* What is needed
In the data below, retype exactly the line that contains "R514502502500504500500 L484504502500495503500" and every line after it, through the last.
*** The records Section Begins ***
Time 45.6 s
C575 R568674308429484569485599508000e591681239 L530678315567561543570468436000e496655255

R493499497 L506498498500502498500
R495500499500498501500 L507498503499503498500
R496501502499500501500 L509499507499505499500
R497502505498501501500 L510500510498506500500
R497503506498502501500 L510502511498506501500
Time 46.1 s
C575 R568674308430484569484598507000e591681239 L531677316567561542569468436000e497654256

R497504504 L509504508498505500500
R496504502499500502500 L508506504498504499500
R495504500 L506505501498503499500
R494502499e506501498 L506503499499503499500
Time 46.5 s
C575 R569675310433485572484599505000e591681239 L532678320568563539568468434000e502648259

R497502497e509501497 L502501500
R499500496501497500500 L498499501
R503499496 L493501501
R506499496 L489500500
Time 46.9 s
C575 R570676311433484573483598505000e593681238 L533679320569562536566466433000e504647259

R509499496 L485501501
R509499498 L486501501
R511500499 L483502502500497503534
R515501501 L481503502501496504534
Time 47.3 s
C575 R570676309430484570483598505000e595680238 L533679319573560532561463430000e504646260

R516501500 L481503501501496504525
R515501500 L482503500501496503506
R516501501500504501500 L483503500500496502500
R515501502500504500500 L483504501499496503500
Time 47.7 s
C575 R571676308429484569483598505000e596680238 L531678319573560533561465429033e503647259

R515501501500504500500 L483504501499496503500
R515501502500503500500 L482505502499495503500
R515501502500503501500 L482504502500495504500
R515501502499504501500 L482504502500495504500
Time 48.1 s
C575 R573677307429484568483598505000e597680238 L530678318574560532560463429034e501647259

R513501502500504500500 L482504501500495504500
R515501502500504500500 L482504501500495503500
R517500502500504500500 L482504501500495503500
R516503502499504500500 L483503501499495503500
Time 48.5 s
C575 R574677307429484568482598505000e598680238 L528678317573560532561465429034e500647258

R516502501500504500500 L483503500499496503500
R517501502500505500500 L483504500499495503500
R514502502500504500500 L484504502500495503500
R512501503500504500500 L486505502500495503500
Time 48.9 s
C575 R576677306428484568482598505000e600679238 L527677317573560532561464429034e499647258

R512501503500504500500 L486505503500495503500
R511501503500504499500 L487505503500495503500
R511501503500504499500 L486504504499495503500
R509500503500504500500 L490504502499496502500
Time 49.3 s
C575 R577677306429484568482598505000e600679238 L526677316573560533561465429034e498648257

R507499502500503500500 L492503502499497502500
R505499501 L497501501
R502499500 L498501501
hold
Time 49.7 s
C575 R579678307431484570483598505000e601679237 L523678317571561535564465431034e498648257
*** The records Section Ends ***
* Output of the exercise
R514502502500504500500 L484504502500495503500
R512501503500504500500 L486505502500495503500
Time 48.9 s
C575 R576677306428484568482598505000e600679238 L527677317573560532561464429034e499647258

R512501503500504500500 L486505503500495503500
R511501503500504499500 L487505503500495503500
R511501503500504499500 L486504504499495503500
R509500503500504500500 L490504502499496502500
Time 49.3 s
C575 R577677306429484568482598505000e600679238 L526677316573560533561465429034e498648257

R507499502500503500500 L492503502499497502500
R505499501 L497501501
R502499500 L498501501
hold
Time 49.7 s
C575 R579678307431484570483598505000e601679237 L523678317571561535564465431034e498648257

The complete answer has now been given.